The MWG recommendation was pushed for approval this month because it is a compliance matter. SPP staff and the group will both continue working to improve the process.
“We’re going to go back and see if we can make it better,” said Richard Dillon, SPP’s director of market design. “Scarcity pricing … is becoming more prevalent in the industry. We’d like to take a second look and see if we can do something better than the industry.”
“This will happen,” said AEP’s Richard Ross, chair of the MWG. “We are motivated to do something else, and staff is motivated to do something else.”
The motion passed with three no votes and two abstentions.
Golden Spread Electric Cooperative cited Order 825 in opposing a related change, (MWG-MRR173), which replaces the terms “head-room” and “floor-room” with “instantaneous load capacity.” Golden Spread said procuring rampable capacity for instantaneous load change, hourly load forecast or variable resource output through reliability unit commitment “masks shortage conditions in a manner inconsistent with the requirements of FERC’s shortage-pricing rule.”
Other rule changes approved by the committee were:
MWG-MRR183: Updates the violation relaxation limits (VRLs) operating constraint based on staff’s annual analysis, allowing additional redispatch to solve cases with fewer violations. Golden Spread abstained.
MWG-MRR188: Gives staff the option to include up to 100% of instantaneous load capacity (as opposed to the current 0% of capacity) in clearing the day-ahead market, an effort to minimize the gap between day-ahead and real-time energy prices. The motion received nine abstentions.
MWG-MRR193: Adds rules for solar resources to the market protocols and Tariff, including incorporating a solar forecast in SPP studies, increasing the solar forecast’s accuracy and including solar resources in dispatchable variable energy resource registration. Nebraska Public Power District cast an opposing vote, contending behind-the-meter generation would be required to register in the market should their loads change and they end up injecting power onto the system.
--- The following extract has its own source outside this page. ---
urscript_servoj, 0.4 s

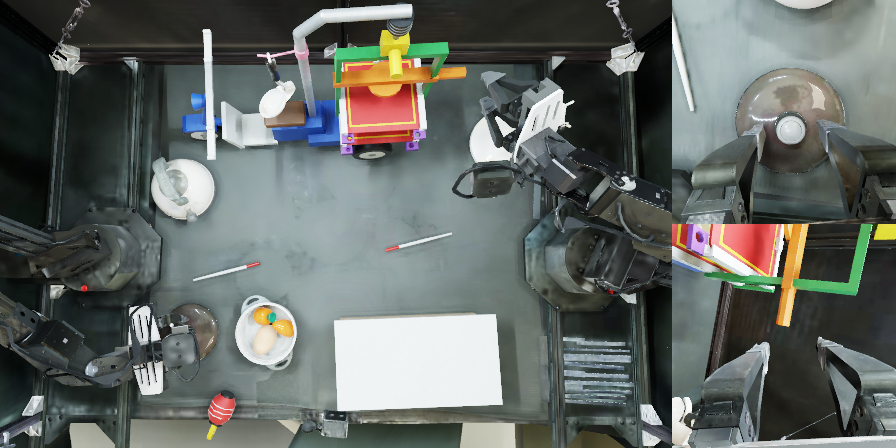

BPWG-RR123: Removes obsolete language and clarifies SPP’s current practices for short-term service requests and the system impact study process.
MWG-MRR178: Specifies that SPP’s Market Monitoring Unit will review the costs included in each mitigated resource offer, on an ex-post basis.
MWG-MRR179: Aligns the protocols with FERC-approved language (ER15-2265) ensuring long-term congestion rights are not affected by potential resource hub terminations, and that resource hubs used in bilateral contracts can’t be unilaterally terminated by the hub’s owner.
MWG-MRR181: Corrects outdated references in the Tariff and protocols related to the allocation of annual auction revenue rights, an oversight noted by FERC (ER16-13).
MWG-MRR182: Removes the term “control area,” which is no longer used by SPP, from the market protocols.
MWG-MRR184: Exempts resources from charges when they clear the day-ahead market with real-time meter readings of zero following either decommitment by SPP or dispatch to zero.
MWG-MRR185: Clarifies which document — SPP Planning Criteria or SPP Operating Criteria — is referenced when used in the market protocols and Tariff.
ORWG-RR168: Requires transmission owners to provide the highest available emergency ratings and specifies SPP’s interpretation of those ratings.
RTWG-RR176: Corrects and clarifies the responsibilities and requirements under the process that allows generation resources to be compensated for reactive support.
TWG-RR174: Revises Attachment AQ of the Tariff to no longer require transmission customers to submit a request for changes in delivery point facilities without a corresponding change in load.